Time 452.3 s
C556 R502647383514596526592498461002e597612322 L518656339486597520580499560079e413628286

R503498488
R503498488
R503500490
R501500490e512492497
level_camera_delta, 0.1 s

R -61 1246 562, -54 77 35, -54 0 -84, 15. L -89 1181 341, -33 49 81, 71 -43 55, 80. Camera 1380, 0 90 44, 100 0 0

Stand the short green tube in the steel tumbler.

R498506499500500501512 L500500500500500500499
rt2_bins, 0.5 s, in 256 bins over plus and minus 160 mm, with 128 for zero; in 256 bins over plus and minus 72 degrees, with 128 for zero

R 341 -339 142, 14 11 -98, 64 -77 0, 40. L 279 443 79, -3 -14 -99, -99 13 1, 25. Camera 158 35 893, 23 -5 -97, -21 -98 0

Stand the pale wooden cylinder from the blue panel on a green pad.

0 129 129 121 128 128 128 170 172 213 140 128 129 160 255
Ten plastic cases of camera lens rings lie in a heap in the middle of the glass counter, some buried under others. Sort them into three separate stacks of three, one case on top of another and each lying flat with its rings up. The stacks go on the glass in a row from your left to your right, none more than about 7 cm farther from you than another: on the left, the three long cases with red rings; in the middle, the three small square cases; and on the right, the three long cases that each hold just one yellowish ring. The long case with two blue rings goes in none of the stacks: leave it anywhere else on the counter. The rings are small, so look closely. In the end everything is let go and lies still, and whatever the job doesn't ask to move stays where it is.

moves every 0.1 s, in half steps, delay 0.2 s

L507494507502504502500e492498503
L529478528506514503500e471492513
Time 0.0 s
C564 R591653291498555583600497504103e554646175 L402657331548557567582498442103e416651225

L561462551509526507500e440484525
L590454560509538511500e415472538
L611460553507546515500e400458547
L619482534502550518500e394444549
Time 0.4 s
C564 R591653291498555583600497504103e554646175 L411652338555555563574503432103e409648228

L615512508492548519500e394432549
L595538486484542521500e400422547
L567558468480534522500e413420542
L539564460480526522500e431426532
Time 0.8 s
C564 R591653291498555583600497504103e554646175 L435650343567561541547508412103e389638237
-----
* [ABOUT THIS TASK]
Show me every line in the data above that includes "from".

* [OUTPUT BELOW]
Stand the pale wooden cylinder from the blue panel on a green pad.
Ten plastic cases of camera lens rings lie in a heap in the middle of the glass counter, some buried under others. Sort them into three separate stacks of three, one case on top of another and each lying flat with its rings up. The stacks go on the glass in a row from your left to your right, none more than about 7 cm farther from you than another: on the left, the three long cases with red rings; in the middle, the three small square cases; and on the right, the three long cases that each hold just one yellowish ring. The long case with two blue rings goes in none of the stacks: leave it anywhere else on the counter. The rings are small, so look closely. In the end everything is let go and lies still, and whatever the job doesn't ask to move stays where it is.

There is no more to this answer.